Destruction of Prasa means worsening living standards for the working class

The article published by amaBhungane on 12 December 2022 should not surprise any South African. This is what has become of the State Owned Enterprises (SOEs) and public institutions in which general bungling that includes gross neglect, inefficiency, and the use of the state for primitive accumulation by the ANC government has collapsed major SOEs.

Havoc has been wreaked at PRASA, Eskom is broken, Denel has been destroyed, Post Office is being buried, and is on its way to join SAA and Telkom i.e., being privatised. The list is endless.

In all these cases, the section of society that pays the ultimate price is the working class. Thousands of workers have lost their jobs, and families who lost breadwinners due to increased violence, road accidents and unemployment, are joining millions of other pauperised and impoverished households to celebrate Christmas in darkness and on empty stomachs.

In the case of PRASA, 80% workers who used to rely on trains are today forced to use unsafe, unreliable, and more expensive privately owned public transport. PRASA, which used to conduct 522 million passenger trips in 2011, had undertaken only 17 million in 2021, this means PRASA has lost billions of Rands in revenue today.

The 97% decline in passenger trips between 2011 and 2021 means most workers who previously relied on trains to and from work, and to commute between towns and townships, have switched to road transport.
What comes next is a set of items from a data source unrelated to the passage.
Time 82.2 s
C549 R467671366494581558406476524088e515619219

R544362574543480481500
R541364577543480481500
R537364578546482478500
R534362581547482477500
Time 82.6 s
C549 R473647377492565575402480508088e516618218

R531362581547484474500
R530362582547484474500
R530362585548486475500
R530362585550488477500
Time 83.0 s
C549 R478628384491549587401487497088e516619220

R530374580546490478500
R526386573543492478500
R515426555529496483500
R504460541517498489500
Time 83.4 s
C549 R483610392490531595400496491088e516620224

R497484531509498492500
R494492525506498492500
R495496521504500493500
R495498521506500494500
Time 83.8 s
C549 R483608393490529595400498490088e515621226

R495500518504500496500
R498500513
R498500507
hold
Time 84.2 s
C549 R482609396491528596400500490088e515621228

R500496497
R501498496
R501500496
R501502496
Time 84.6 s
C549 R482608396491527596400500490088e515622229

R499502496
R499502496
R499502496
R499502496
This is a nightmare in major cities like Pretoria, Johannesburg, Cape Town, and Durban. It has resulted in traffic congestion never seen before, congestion inconvenient for work and school, and that sentences people to road deaths due to increased car and trucks accidents.
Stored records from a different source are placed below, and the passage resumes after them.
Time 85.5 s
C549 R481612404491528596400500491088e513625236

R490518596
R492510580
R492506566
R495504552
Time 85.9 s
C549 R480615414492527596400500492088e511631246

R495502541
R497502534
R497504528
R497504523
The amaBhungane revealed that unsatisfied bidders to the tender for “overhauling and maintenance” of the Passenger Railway Agency of South Africa (PRASA) trains and infrastructure are challenging the tendering process. This review process, if successful, will halt the “maintenance and overhaul” process. The unfortunate result will be continued delay in fixing PRASA and restoring railway commuting.
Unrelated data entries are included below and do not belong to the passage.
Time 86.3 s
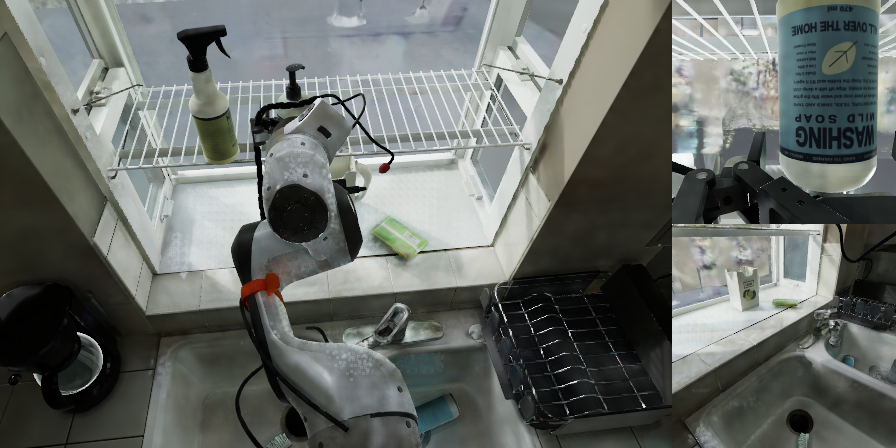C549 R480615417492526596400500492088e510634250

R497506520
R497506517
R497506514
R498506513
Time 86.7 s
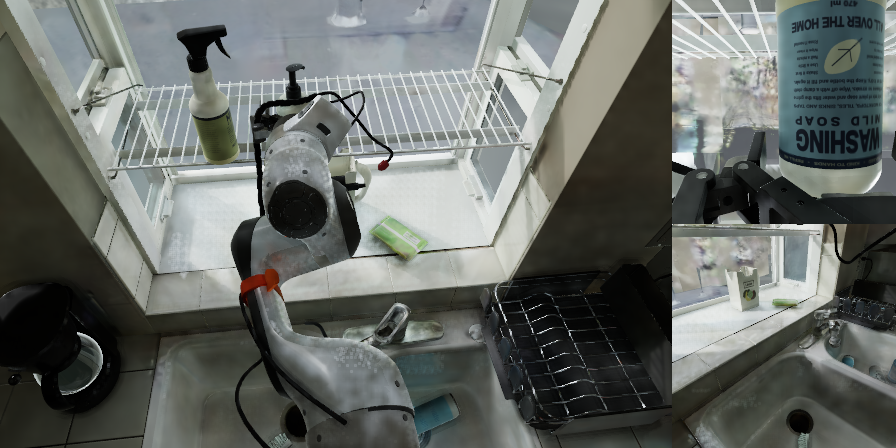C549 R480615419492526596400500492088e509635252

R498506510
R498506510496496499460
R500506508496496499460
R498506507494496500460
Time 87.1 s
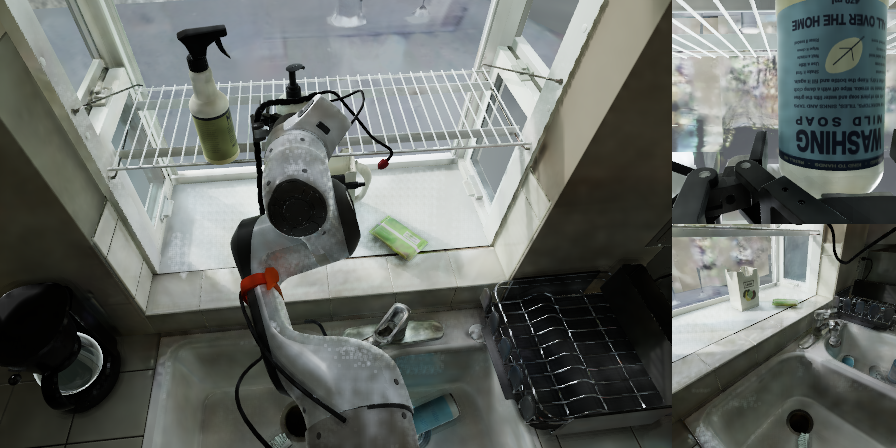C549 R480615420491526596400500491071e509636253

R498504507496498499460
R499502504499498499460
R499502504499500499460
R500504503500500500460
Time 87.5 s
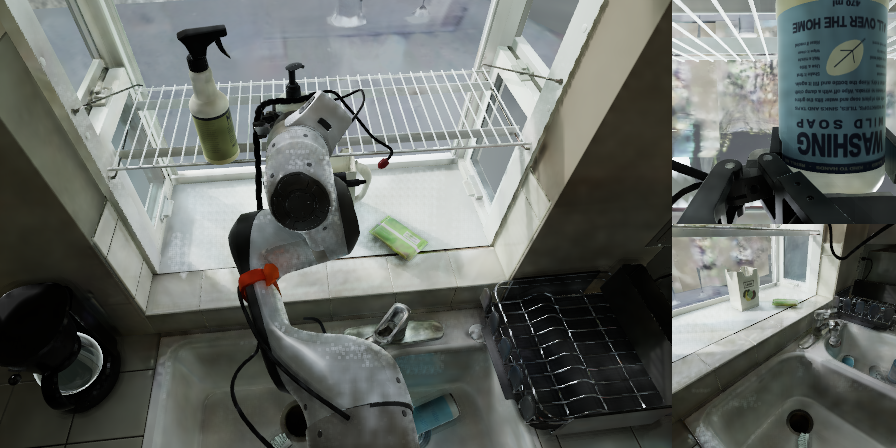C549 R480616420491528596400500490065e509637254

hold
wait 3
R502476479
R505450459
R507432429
The cancellation of the security contracts in 2019 that were awarded irregularly was correct, but PRASA management failed to ensure it found new security services to protect the rail infrastructure. Consequently, the rail infrastructure has been vandalised and systemically ripped by scrap metals syndicates, resulting in 323 train stations being damaged, 21 railway lines stopped, amongst others, due to being ripped, and 1100 signalling cables stolen.

Early this year, the Minister of Transport revealed that repairing this damaged and stolen infrastructure would cost over R4 billion. SAFTU suspect that the government leaders deliberately allow critical infrastructure to be destroyed so that they can issue new tenders for the benefit of their corruption networks.

These repair costs do not include the loss of revenue from commuter fares which have declined enormously.

A government responsible for such carnage does not deserve the citizens’ confidence. However, our main challenge is that our country only complains on social media but generally accept this abnormal situation. SAFTU calls on the working class to accept that power will concede nothing without a struggle. We need greater unity and determination to fight against the ANC-led government’s privatisation agenda, destruction and gross inefficiencies.

We must continue to demand that PRASA be urgently fixed to restore its traditional railway transporting lines and expand its reach to peripheral and rural towns. Our people require public transport system that is efficient, reliable, and cheaper. Public transport, like the provision of water, clean air, healthcare, education, energy, and safety, are too crucial functions to be handed over to the private sector to use for profit maximisation.